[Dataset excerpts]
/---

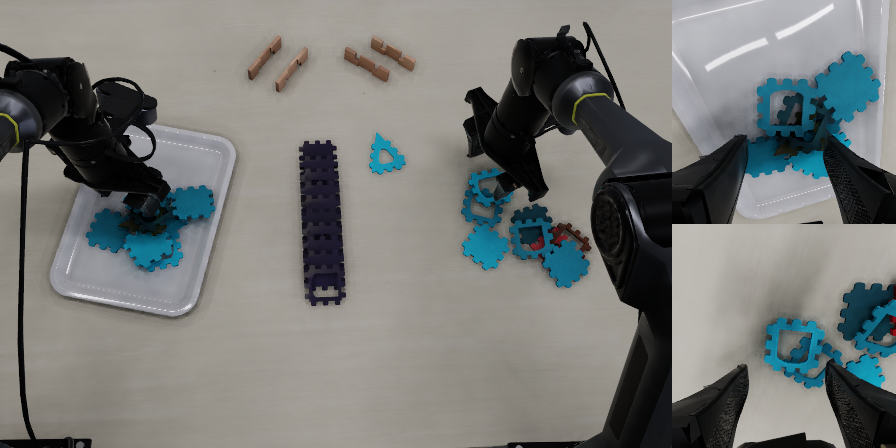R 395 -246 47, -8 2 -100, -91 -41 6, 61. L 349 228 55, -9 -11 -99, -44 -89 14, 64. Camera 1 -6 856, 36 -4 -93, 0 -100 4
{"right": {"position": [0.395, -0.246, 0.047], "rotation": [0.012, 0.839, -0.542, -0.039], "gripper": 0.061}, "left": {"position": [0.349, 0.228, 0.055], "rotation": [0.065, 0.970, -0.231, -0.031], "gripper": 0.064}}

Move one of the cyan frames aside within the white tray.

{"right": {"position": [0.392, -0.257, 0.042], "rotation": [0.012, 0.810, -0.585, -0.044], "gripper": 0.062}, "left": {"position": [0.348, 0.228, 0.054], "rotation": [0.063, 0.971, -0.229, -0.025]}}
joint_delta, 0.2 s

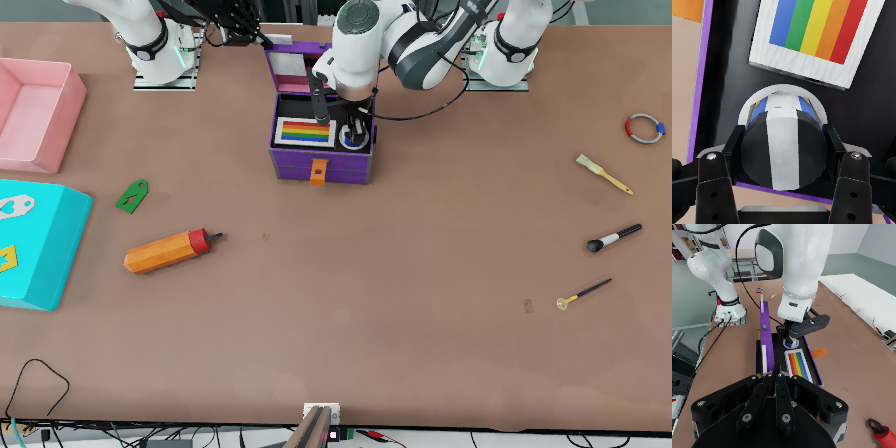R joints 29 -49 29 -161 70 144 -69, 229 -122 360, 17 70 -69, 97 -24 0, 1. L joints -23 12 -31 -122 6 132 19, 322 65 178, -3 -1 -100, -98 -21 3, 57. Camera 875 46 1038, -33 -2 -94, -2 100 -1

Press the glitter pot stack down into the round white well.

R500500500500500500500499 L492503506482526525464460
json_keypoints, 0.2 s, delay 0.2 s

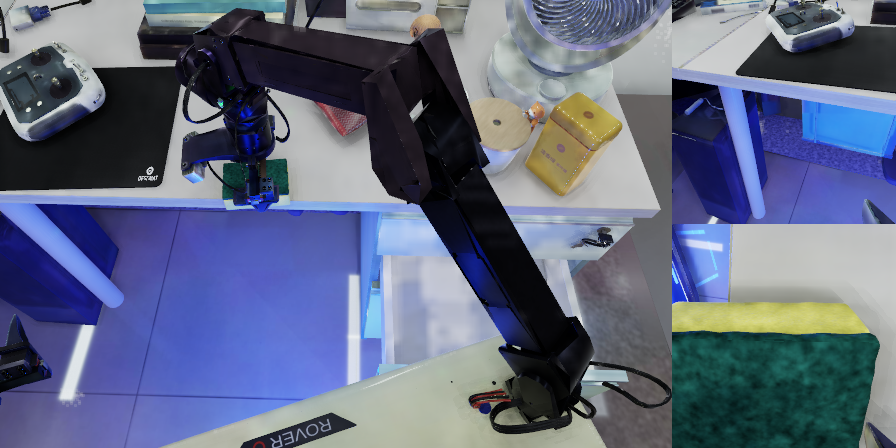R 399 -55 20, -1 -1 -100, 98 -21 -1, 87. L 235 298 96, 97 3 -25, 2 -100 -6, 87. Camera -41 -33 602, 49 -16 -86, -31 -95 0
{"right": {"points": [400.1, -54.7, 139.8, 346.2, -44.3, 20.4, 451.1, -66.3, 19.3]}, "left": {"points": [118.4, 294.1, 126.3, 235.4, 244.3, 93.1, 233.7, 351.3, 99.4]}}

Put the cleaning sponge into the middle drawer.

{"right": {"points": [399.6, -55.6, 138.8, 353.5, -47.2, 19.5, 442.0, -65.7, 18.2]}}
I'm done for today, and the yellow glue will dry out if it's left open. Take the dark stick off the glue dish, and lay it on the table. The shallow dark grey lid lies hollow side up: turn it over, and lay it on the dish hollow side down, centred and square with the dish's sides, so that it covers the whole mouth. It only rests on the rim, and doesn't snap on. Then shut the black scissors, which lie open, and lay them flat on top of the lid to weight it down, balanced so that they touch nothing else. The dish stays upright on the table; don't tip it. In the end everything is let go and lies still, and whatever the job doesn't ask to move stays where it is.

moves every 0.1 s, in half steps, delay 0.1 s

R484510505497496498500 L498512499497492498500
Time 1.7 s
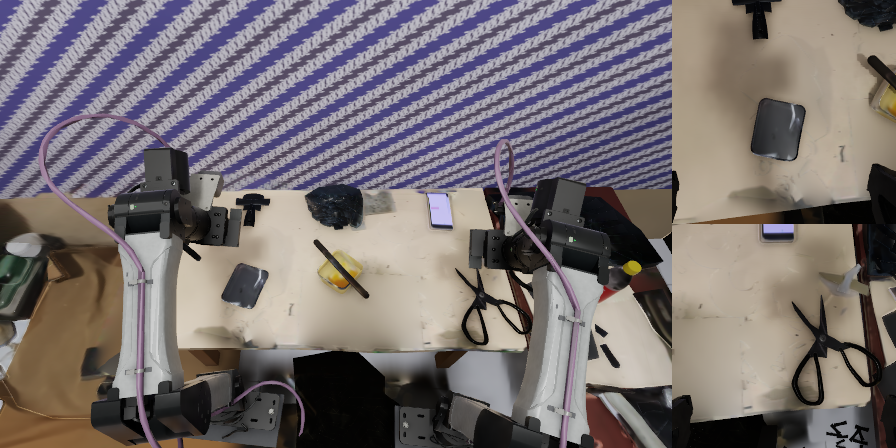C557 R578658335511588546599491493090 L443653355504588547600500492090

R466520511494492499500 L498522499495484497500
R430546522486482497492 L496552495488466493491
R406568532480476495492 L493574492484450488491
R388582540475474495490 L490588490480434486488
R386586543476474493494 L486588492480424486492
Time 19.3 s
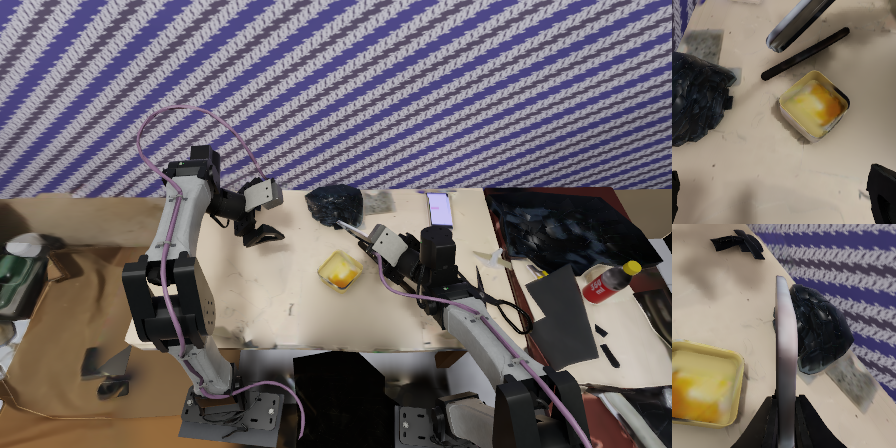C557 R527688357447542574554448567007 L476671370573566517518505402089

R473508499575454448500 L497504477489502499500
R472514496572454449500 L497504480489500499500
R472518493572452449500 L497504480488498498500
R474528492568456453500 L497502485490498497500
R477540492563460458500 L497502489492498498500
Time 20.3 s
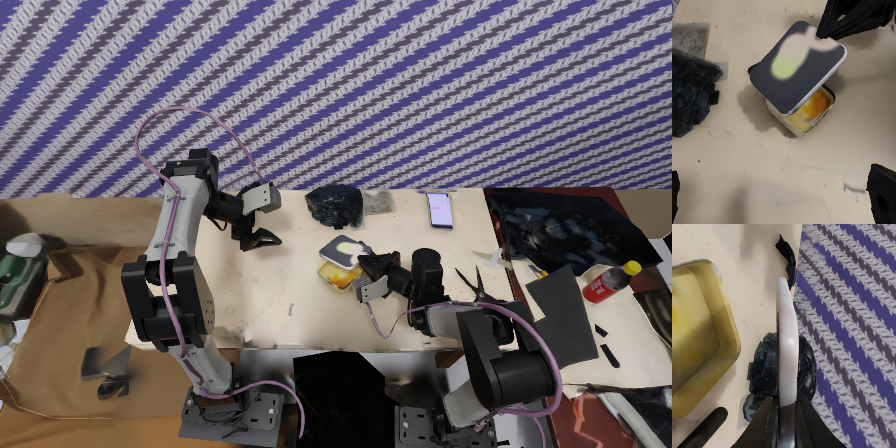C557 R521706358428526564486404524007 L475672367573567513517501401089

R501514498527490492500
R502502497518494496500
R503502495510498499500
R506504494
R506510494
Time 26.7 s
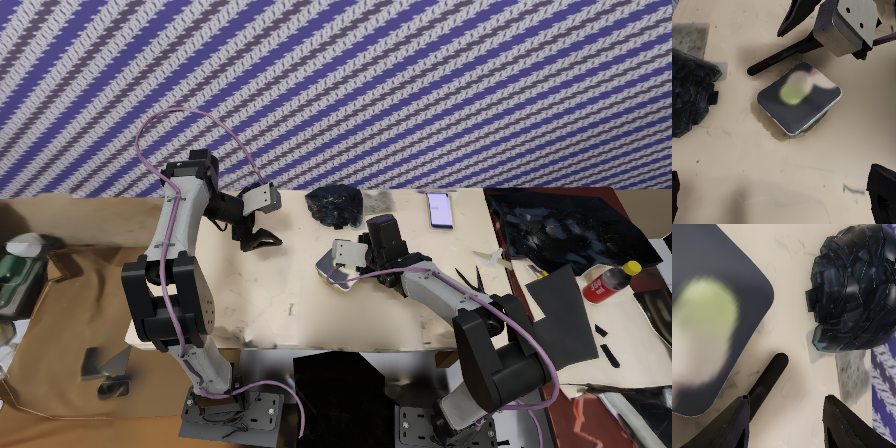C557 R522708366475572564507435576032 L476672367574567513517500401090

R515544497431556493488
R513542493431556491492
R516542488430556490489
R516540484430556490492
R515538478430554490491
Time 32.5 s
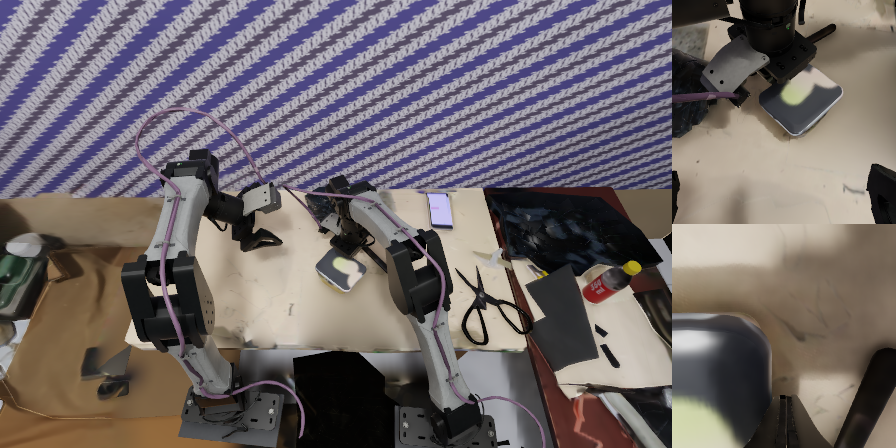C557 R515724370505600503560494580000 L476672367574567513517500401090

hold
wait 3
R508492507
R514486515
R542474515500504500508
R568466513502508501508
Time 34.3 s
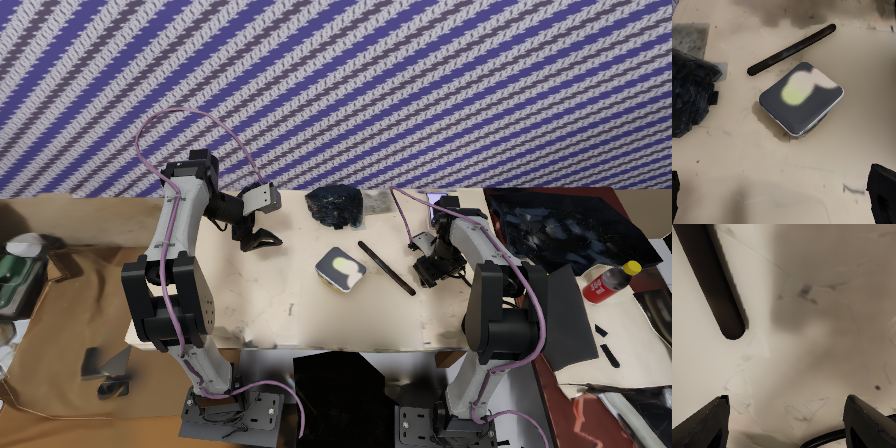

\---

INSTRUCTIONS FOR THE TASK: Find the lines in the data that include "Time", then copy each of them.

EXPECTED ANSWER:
Time 1.7 s
Time 19.3 s
Time 20.3 s
Time 26.7 s
Time 32.5 s
Time 34.3 s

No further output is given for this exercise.